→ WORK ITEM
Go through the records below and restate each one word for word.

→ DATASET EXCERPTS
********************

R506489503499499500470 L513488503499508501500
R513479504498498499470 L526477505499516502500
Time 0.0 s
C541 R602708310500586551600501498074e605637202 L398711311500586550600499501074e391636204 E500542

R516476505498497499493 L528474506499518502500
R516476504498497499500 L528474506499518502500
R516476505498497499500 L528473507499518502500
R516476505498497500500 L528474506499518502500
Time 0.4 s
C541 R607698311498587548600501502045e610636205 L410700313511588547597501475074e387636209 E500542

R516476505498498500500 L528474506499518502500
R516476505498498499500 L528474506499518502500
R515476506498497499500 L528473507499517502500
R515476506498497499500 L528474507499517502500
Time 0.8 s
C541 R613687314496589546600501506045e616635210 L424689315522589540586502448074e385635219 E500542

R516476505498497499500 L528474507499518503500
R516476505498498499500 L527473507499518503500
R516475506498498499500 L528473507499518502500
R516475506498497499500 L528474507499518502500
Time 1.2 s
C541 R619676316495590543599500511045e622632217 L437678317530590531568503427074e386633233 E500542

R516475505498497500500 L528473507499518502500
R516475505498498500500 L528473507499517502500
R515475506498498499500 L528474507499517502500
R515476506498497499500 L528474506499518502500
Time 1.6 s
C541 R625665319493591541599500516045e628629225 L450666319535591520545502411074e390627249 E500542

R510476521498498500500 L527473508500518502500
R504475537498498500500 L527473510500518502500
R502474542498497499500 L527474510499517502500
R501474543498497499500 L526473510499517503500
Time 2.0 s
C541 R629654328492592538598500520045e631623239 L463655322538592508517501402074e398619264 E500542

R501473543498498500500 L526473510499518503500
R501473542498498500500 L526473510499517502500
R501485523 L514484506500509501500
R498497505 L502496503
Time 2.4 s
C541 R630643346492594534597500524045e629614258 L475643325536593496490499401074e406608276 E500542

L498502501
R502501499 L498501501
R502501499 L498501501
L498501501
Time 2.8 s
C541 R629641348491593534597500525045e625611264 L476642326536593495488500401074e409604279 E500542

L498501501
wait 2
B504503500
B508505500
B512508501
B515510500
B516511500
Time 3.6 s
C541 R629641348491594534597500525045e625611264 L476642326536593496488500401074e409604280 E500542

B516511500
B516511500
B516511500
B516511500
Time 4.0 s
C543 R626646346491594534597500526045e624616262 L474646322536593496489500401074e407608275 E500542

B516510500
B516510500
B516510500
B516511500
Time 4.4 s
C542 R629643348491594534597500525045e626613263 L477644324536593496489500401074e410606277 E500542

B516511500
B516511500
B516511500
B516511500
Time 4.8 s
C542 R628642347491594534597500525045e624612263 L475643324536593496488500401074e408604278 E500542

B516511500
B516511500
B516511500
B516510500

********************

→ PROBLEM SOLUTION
R506489503499499500470 L513488503499508501500
R513479504498498499470 L526477505499516502500
Time 0.0 s
C541 R602708310500586551600501498074e605637202 L398711311500586550600499501074e391636204 E500542

R516476505498497499493 L528474506499518502500
R516476504498497499500 L528474506499518502500
R516476505498497499500 L528473507499518502500
R516476505498497500500 L528474506499518502500
Time 0.4 s
C541 R607698311498587548600501502045e610636205 L410700313511588547597501475074e387636209 E500542

R516476505498498500500 L528474506499518502500
R516476505498498499500 L528474506499518502500
R515476506498497499500 L528473507499517502500
R515476506498497499500 L528474507499517502500
Time 0.8 s
C541 R613687314496589546600501506045e616635210 L424689315522589540586502448074e385635219 E500542

R516476505498497499500 L528474507499518503500
R516476505498498499500 L527473507499518503500
R516475506498498499500 L528473507499518502500
R516475506498497499500 L528474507499518502500
Time 1.2 s
C541 R619676316495590543599500511045e622632217 L437678317530590531568503427074e386633233 E500542

R516475505498497500500 L528473507499518502500
R516475505498498500500 L528473507499517502500
R515475506498498499500 L528474507499517502500
R515476506498497499500 L528474506499518502500
Time 1.6 s
C541 R625665319493591541599500516045e628629225 L450666319535591520545502411074e390627249 E500542

R510476521498498500500 L527473508500518502500
R504475537498498500500 L527473510500518502500
R502474542498497499500 L527474510499517502500
R501474543498497499500 L526473510499517503500
Time 2.0 s
C541 R629654328492592538598500520045e631623239 L463655322538592508517501402074e398619264 E500542

R501473543498498500500 L526473510499518503500
R501473542498498500500 L526473510499517502500
R501485523 L514484506500509501500
R498497505 L502496503
Time 2.4 s
C541 R630643346492594534597500524045e629614258 L475643325536593496490499401074e406608276 E500542

L498502501
R502501499 L498501501
R502501499 L498501501
L498501501
Time 2.8 s
C541 R629641348491593534597500525045e625611264 L476642326536593495488500401074e409604279 E500542

L498501501
wait 2
B504503500
B508505500
B512508501
B515510500
B516511500
Time 3.6 s
C541 R629641348491594534597500525045e625611264 L476642326536593496488500401074e409604280 E500542

B516511500
B516511500
B516511500
B516511500
Time 4.0 s
C543 R626646346491594534597500526045e624616262 L474646322536593496489500401074e407608275 E500542

B516510500
B516510500
B516510500
B516511500
Time 4.4 s
C542 R629643348491594534597500525045e626613263 L477644324536593496489500401074e410606277 E500542

B516511500
B516511500
B516511500
B516511500
Time 4.8 s
C542 R628642347491594534597500525045e624612263 L475643324536593496488500401074e408604278 E500542

B516511500
B516511500
B516511500
B516510500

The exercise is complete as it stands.